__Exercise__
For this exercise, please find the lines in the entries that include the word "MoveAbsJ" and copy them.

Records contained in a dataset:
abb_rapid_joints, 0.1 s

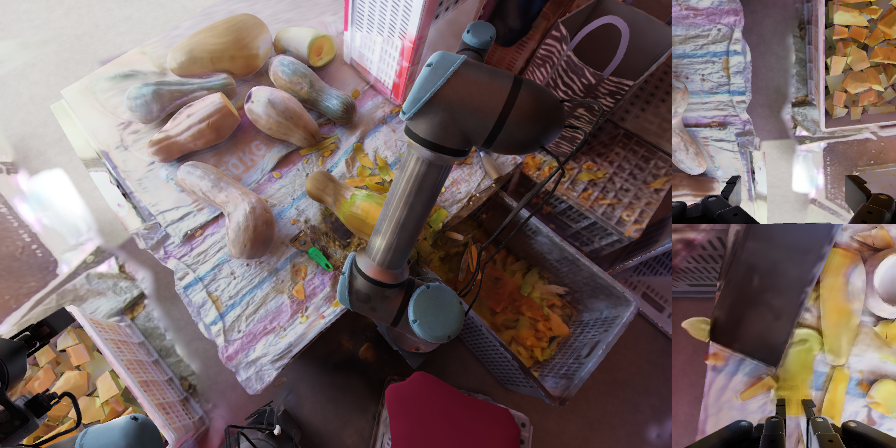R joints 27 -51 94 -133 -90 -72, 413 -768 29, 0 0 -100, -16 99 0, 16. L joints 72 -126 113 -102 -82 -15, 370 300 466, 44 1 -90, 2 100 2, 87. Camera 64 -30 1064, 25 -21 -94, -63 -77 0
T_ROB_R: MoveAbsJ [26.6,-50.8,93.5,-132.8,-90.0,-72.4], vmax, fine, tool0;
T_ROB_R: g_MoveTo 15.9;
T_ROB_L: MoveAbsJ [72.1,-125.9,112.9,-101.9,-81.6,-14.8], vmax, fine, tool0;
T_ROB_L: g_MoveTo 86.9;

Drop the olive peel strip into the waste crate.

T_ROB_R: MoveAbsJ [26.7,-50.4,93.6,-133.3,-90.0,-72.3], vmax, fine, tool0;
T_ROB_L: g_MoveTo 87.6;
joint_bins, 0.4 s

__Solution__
T_ROB_R: MoveAbsJ [26.6,-50.8,93.5,-132.8,-90.0,-72.4], vmax, fine, tool0;
T_ROB_L: MoveAbsJ [72.1,-125.9,112.9,-101.9,-81.6,-14.8], vmax, fine, tool0;
T_ROB_R: MoveAbsJ [26.7,-50.4,93.6,-133.3,-90.0,-72.3], vmax, fine, tool0;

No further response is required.